The 7 myths in developing an innovation culture

As more organizations seek to embrace innovation as a lever for business growth and transformation, we have noticed that some organizations still haven’t managed to create a common understanding of what innovation really means. As well as the possibilities innovation offers, and what it might involve to make it work in organizations for the longer term. This is largely due to the 7 myths we have identified surrounding organizational culture, in particular, in developing an innovation culture.

At ImagineNation™ we love playing in the exciting innovation and entrepreneurial start-up world. Because this is where we aspire to practice and teach organizations the benefits and techniques involved in applying innovative, lean and agile entrepreneurial and intrapreneurial thinking, behaviors, skills, and processes. Involving us being constantly exposed to a vast number of old and new global innovative culture consulting and corporate innovation education companies and start-ups. All of whom are offering to develop organizational innovation capabilities and cultures.

What we have discovered is that many of the quick fix, episodic, conventional, technology, and even event-based strategies and methods, are over-promising and under-delivering on their promises to clients. Especially when they promise to develop the internal innovation capability and organizational culture required to achieve business growth or transformation.

Power of organizational culture 

That’s because, as Peter Drucker famously said – “culture eats strategy for breakfast” so no matter how many of these strategies are delivered unless the real systemic and core cultural issues are diagnosed, understood and mitigated, these promises cannot, and will not be kept.

Jon Katzenbach explains this to mean “great strategies can be resisted by strong enterprise cultures” and that “A culture can be a powerful animal that counteracts and resists attempts to change, no matter how good the strategy is.”

Identifying and Unpacking the 7 myths of innovation culture

Many organizations become confused when applying basic change management principles to achieve sustainable growth and innovation outcomes. As in any emerging market, a diverse range of innovation readiness assessment tools are on also offer, making it a difficult decision to find the most aligned in-depth tool that delivers what clients need and want. This adds to the 7 myths we have identified as inhibiting true understanding of the potential and possibilities innovation offers us as a strategic and systemic lever for achieving business growth and transformation.
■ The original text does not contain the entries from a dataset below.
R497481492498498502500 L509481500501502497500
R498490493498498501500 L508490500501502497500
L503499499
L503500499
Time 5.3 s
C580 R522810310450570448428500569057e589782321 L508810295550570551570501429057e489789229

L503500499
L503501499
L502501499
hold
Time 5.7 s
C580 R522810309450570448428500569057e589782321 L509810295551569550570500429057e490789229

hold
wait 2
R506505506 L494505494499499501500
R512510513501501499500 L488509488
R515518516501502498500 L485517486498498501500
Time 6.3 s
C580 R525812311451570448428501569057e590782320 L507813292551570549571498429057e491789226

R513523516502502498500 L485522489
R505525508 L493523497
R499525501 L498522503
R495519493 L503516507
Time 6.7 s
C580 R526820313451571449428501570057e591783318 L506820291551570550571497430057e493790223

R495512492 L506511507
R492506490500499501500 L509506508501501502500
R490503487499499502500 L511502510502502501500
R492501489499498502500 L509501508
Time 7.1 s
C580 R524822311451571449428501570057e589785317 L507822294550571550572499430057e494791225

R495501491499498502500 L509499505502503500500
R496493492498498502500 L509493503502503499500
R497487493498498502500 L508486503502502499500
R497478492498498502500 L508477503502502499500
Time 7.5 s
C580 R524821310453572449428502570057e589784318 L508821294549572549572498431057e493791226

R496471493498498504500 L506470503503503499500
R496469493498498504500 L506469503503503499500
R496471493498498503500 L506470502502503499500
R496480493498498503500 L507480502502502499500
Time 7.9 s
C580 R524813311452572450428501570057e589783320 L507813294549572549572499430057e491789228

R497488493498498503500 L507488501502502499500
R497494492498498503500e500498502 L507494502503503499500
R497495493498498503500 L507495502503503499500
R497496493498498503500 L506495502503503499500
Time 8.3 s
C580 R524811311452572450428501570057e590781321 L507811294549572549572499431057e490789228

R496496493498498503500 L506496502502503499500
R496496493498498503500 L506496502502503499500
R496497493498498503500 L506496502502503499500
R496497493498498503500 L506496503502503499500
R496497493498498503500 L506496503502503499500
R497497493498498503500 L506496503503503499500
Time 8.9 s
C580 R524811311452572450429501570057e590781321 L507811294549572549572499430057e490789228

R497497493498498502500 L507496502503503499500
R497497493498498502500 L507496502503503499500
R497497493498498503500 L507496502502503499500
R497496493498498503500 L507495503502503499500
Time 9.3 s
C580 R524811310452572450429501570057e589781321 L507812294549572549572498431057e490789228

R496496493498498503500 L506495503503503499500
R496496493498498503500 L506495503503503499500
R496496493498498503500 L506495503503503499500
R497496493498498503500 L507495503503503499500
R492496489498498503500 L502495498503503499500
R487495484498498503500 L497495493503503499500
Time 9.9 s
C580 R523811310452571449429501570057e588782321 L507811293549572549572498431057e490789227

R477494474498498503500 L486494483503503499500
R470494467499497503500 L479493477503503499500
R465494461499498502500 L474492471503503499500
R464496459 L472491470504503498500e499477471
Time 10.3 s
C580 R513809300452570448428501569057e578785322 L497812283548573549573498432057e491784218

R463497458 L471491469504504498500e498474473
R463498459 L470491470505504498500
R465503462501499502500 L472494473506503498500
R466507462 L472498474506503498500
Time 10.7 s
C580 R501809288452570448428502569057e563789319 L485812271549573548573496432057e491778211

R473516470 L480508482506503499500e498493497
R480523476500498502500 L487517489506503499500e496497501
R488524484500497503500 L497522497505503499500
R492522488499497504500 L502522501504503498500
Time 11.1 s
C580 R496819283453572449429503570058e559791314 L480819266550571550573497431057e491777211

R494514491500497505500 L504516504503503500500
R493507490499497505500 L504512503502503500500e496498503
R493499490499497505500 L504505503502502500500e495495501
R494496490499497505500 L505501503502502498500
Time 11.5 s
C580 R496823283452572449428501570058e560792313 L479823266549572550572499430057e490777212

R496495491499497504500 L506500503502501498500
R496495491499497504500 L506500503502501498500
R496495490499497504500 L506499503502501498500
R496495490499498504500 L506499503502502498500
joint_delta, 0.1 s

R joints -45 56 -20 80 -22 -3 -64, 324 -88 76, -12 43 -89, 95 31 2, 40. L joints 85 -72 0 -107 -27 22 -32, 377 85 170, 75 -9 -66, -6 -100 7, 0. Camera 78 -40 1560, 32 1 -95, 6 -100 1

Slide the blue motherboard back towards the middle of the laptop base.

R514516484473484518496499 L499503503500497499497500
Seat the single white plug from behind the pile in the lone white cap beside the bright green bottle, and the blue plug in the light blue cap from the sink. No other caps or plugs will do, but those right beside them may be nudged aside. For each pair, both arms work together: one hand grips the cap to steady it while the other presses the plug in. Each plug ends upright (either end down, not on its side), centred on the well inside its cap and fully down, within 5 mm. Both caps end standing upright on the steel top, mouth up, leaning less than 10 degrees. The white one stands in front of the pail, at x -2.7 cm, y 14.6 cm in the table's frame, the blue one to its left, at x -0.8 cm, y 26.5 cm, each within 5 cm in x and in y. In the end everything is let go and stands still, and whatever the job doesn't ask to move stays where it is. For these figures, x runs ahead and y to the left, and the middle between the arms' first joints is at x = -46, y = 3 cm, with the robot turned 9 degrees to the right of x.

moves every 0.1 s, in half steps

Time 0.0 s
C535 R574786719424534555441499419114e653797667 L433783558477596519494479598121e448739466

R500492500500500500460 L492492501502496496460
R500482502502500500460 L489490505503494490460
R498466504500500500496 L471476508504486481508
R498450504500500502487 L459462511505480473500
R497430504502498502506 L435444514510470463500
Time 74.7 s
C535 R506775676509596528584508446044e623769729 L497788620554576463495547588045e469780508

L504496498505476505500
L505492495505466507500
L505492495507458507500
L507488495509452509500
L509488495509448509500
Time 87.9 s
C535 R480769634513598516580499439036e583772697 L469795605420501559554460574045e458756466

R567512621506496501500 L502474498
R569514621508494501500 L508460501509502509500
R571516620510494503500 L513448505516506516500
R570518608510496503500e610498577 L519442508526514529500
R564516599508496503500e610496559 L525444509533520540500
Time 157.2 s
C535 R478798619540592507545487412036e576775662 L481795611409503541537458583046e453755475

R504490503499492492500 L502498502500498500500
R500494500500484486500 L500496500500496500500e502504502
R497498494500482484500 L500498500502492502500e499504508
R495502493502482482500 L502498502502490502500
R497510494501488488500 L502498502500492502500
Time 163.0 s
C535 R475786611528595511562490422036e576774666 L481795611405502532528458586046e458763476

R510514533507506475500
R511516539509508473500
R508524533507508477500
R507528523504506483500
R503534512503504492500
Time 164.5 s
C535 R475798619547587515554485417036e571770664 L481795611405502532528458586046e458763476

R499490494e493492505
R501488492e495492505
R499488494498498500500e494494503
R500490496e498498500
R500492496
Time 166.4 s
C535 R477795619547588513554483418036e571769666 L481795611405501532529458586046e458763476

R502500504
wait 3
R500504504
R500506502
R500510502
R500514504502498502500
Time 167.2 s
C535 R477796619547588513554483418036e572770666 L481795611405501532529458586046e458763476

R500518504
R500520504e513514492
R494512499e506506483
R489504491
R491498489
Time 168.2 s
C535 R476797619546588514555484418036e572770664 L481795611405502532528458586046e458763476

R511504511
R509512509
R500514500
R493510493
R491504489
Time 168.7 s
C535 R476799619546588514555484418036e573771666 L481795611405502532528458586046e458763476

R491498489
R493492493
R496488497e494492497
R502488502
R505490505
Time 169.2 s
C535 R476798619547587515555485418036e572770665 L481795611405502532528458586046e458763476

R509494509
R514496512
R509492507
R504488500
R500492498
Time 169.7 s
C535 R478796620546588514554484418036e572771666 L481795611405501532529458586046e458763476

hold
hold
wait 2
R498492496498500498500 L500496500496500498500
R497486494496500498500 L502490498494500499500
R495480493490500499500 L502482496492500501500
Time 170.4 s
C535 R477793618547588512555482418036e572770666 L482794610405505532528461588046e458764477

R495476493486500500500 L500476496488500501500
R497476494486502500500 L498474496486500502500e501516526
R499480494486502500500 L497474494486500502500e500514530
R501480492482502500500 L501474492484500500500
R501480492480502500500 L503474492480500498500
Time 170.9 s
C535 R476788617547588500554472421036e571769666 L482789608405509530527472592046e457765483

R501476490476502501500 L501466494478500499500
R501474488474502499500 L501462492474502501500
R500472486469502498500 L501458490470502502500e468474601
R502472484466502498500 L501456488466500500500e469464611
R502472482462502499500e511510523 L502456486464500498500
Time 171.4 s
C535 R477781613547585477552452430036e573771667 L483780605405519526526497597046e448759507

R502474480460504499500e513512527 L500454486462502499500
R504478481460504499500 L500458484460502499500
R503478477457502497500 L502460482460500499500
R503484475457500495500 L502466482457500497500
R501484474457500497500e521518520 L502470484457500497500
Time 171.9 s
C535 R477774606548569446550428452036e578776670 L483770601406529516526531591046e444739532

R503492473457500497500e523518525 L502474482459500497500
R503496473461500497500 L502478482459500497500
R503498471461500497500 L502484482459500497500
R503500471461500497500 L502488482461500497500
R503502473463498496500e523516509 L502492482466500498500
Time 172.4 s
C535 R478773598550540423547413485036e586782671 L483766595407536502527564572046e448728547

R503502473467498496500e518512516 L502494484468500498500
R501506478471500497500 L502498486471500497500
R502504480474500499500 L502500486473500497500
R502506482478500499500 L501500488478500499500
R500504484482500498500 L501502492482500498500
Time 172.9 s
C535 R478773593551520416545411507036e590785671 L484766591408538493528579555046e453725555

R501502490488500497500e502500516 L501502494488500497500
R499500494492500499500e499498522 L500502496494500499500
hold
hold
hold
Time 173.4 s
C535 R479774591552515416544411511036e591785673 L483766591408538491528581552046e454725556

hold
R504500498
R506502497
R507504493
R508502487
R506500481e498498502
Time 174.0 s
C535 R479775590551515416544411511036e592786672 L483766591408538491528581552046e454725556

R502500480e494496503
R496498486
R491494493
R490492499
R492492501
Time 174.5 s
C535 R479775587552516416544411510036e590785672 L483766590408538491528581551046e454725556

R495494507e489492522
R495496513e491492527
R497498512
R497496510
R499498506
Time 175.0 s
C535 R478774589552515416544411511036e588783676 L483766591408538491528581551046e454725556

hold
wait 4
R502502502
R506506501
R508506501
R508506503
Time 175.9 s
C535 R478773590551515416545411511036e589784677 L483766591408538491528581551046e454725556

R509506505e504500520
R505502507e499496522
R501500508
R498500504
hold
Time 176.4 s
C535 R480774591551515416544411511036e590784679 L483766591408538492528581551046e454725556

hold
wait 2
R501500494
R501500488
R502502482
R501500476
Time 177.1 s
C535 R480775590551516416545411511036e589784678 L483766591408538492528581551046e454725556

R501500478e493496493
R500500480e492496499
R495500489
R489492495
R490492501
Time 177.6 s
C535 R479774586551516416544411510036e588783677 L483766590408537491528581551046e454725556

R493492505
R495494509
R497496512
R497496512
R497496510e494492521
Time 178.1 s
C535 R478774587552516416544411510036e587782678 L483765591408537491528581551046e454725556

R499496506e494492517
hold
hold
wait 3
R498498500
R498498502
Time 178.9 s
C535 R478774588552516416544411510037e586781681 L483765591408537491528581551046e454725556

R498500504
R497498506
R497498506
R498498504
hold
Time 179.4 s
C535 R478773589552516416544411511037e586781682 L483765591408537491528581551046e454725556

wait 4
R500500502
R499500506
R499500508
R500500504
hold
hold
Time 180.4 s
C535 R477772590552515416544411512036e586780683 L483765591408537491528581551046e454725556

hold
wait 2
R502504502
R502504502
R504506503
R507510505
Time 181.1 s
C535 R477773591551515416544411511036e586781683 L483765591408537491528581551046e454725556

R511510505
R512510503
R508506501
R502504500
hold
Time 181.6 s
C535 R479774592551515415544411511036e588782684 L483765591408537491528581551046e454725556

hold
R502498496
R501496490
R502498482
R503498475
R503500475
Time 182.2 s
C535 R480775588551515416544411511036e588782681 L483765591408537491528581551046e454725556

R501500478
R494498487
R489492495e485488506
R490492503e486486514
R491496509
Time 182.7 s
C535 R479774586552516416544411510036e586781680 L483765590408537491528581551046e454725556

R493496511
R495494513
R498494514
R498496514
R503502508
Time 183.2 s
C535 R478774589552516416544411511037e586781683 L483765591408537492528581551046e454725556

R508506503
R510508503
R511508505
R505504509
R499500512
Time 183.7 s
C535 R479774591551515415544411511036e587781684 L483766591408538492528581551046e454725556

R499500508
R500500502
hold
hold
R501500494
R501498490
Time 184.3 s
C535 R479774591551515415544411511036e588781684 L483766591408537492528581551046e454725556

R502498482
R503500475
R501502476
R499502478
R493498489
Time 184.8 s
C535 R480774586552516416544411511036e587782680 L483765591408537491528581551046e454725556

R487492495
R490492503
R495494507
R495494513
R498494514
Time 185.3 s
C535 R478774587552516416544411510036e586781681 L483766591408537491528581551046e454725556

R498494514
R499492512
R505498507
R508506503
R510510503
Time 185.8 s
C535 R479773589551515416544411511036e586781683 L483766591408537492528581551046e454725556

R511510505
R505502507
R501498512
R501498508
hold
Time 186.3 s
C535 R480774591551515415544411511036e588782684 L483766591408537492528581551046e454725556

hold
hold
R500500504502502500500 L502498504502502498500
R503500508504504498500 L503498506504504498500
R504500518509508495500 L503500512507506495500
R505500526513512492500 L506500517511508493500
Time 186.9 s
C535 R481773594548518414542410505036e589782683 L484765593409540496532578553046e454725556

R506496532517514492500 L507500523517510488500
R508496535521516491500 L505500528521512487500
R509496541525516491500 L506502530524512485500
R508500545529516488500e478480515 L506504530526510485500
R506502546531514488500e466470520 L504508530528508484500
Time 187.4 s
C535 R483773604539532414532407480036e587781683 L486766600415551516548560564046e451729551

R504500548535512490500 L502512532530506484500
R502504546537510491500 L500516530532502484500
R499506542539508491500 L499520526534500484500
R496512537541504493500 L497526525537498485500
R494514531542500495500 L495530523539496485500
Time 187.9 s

Here are the top seven myths we have encountered as innovation educators and transformers around organizational culture.

1. Climate and engagement surveys tell us how to develop an innovation culture.

We recently undertook extensive research to find a comprehensive and accessible online innovation culture assessment tool (and we finally found one – the OGI). We discovered that ‘almost everyone’ is fast becoming subject matter experts in organizational culture, especially in developing an innovation culture. Yet, when we questioned potential survey providers, most could not explain the differences to us between undertaking an innovation engagement or climate survey versus an innovation culture survey or diagnostic.

Our experience suggests that a climate or engagement survey sets the context for identifying and understanding how people are feeling at work.  The survey results are usually used to make people feel happier, more fulfilled and satisfied at work. Whilst it is a very important, informative and valuable assessment process, it focuses mostly on improving the way things are getting done, which means that the organizational climate is the ‘effect’ and not the cause of the organizational culture.

A culture diagnostic survey sets the context for understanding what is driving or what are the causal factors for making people think and feel the way they do. By identifying the system, and the self-sustaining beliefs, mindsets, and patterns driving the way they are behaving, feeling, thinking and believing.

It focuses on identifying the key messages that are implicit in an organization that people tend to comply with if they want to fit in and feel safe in the organization. If the culture diagnostic process is done well it identifies the core values, beliefs, and the key mindsets as the drivers behind the key messages driving these self-sustaining patterns of behaving, feelings, thinking and believing.

It is the most importantly informative and valuable assessment an organization can undertake if they are serious about delivering their strategic goals for innovation. This is because it provides the data and the innovation context that enables organizations to transform systemically the way they are doing things.

2. An ideation platform cultivates a creative and collaborative organizational culture.

One of our clients requested our help in assessing a range of different ideation platforms to find the best fit for their purpose; this gave us the opportunity to bust this second myth. We attended a number of live and online demonstrations and were amazed that some people see ideation platforms, in isolation, as the key solution to innovation.

Yet ideation platforms exist to essentially collect & collate data, and like computers, if you ‘put garbage in, you get garbage out’.

Albert Einstein says “You can’t solve the problem with the same thinking or consciousness that created it.

– Unless the receptivity and readiness for innovation are developed internally within the culture, and people feel safe and have permission to challenge the status quo, take intelligent risks, make mistakes and fail, they will not even begin to play creatively in the ideation space.
– Unless people first acquire the collaborative teaming, networking, attending, observing and the generative skill sets; including knowing how to see problems and listen from the whole system, practicing skillful inquiry and debating to create right-hand turns and inflection points creative ideas and innovative solutions cannot be co-created.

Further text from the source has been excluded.